ABSTRACT
The application of machine learning (ML) tools in electronic health records (EHRs) can help reduce the underdiagnosis of dementia, but models that are not designed to reflect minority population may perpetuate that underdiagnosis. To address the underdiagnosis of dementia in both Black Americans (BAs) and white Americans (WAs), we sought to develop and validate ML models that assign race-specific risk scores. These scores were used to identify undiagnosed dementia in BA and WA Veterans in EHRs. More specifically, risk scores were generated separately for BAs (n=10K) and WAs (n=10K) in training samples of cases and controls by performing ML, equivalence mapping, topic modeling, and a support vector-machine (SVM) in structured and unstructured EHR data. Scores were validated via blinded manual chart reviews (n=1.2K) of controls from a separate sample (n=20K). AUCs and negative and positive predictive values (NPVs and PPVs) were calculated to evaluate the models. There was a strong positive relationship between SVM-generated risk scores and undiagnosed dementia. BAs were more likely than WAs to have undiagnosed dementia per chart review, both overall (15.3% vs 9.5%) and among Veterans with >90th percentile cutoff scores (25.6% vs 15.3%). With chart reviews as the reference standard and varied cutoff scores, the BA model performed slightly better than the WA model (AUC=0.86 with NPV=0.98 and PPV=0.26 at >90th percentile cutoff vs AUC=0.77 with NPV=0.98 and PPV=0.15 at >90th). The AUCs, NPVs, and PPVs suggest that race-specific ML models can assist in the identification of undiagnosed dementia, particularly in BAs. Future studies should investigate implementing EHR-based risk scores in clinics that serve both BA and WA Veterans.
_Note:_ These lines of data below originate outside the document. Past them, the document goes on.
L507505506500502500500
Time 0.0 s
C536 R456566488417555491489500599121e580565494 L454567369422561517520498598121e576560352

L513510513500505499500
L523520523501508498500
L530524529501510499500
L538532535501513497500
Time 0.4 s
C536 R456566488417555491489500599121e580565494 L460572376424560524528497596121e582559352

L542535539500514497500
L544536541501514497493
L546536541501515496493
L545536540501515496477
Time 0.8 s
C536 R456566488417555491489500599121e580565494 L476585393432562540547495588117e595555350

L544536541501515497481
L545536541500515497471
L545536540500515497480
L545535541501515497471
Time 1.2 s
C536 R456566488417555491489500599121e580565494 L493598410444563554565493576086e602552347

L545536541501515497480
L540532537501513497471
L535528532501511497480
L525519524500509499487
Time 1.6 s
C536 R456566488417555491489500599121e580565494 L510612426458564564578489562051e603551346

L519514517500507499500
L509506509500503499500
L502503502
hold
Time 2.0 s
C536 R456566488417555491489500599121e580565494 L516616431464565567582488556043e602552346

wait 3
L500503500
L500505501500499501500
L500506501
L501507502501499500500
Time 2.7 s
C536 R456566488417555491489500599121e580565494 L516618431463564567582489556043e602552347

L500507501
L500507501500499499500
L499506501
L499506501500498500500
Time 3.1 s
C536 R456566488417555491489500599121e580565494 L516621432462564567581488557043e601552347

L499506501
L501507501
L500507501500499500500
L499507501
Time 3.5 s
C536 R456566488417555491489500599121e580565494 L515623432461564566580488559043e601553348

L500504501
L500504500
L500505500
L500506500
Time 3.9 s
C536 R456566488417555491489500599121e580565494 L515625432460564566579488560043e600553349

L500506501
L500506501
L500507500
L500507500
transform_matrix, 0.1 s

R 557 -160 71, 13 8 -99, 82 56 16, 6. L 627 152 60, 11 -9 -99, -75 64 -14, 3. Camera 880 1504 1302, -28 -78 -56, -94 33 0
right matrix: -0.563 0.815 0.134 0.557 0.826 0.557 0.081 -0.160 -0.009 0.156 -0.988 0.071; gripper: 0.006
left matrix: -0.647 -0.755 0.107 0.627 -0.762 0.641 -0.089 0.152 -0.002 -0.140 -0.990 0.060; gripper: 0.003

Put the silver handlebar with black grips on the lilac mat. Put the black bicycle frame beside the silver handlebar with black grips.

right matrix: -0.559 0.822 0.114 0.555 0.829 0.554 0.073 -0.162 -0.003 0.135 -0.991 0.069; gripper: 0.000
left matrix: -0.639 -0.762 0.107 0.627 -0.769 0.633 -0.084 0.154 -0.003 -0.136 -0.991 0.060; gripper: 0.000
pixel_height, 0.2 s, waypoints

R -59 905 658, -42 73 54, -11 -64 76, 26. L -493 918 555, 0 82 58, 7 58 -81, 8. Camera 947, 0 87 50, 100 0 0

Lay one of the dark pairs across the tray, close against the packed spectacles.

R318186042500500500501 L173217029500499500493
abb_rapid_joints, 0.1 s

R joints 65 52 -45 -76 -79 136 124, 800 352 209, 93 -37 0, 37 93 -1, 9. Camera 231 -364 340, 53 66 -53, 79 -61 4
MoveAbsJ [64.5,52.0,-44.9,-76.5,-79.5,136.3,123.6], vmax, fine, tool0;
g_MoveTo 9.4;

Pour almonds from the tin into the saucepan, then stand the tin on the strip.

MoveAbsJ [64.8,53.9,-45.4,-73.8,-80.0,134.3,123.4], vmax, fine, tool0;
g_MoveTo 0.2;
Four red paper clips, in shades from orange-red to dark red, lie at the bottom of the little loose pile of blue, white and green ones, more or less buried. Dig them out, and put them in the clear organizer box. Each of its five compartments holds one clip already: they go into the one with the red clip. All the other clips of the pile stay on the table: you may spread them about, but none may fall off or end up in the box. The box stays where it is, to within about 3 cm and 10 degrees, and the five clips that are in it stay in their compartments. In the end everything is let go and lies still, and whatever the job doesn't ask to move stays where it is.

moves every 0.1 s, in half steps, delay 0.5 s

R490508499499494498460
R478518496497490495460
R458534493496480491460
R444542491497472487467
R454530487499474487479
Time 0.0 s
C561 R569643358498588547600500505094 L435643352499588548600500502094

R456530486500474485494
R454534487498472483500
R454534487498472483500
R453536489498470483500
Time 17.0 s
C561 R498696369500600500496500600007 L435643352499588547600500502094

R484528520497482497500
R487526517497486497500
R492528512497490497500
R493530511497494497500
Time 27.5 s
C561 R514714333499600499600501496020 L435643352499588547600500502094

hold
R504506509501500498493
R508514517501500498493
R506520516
Competing Interest Statement
The authors have declared no competing interest.
Funding Statement
This work was supported by NIA R56 AG059739 and was supported in part by the U. S. Department of Veterans Affairs Office of Research and Development Biomedical Laboratory Research Program.
Author Declarations
I confirm all relevant ethical guidelines have been followed, and any necessary IRB and/or ethics committee approvals have been obtained.
Yes
The details of the IRB/oversight body that provided approval or exemption for the research described are given below:
The IRBs of the VA Puget Sound Health Care System and Washington VA Medical Center gave ethical approval for this work.
I confirm that all necessary patient/participant consent has been obtained and the appropriate institutional forms have been archived, and that any patient/participant/sample identifiers included were not known to anyone (e.g., hospital staff, patients or participants themselves) outside the research group so cannot be used to identify individuals.
Yes
I understand that all clinical trials and any other prospective interventional studies must be registered with an ICMJE-approved registry, such as ClinicalTrials.gov. I confirm that any such study reported in the manuscript has been registered and the trial registration ID is provided (note: if posting a prospective study registered retrospectively, please provide a statement in the trial ID field explaining why the study was not registered in advance).
Yes
I have followed all appropriate research reporting guidelines and uploaded the relevant EQUATOR Network research reporting checklist(s) and other pertinent material as supplementary files, if applicable.
Yes
Footnotes
AUTHOR NOTE
Current author affiliations were updated, and Tables 2 and 4 received minor updates.
Data Availability
The VA EHR data resides in VINCI behind VA firewalls. VA-approved investigators can access the data. SVM algorithms can be made available to interested qualified investigators.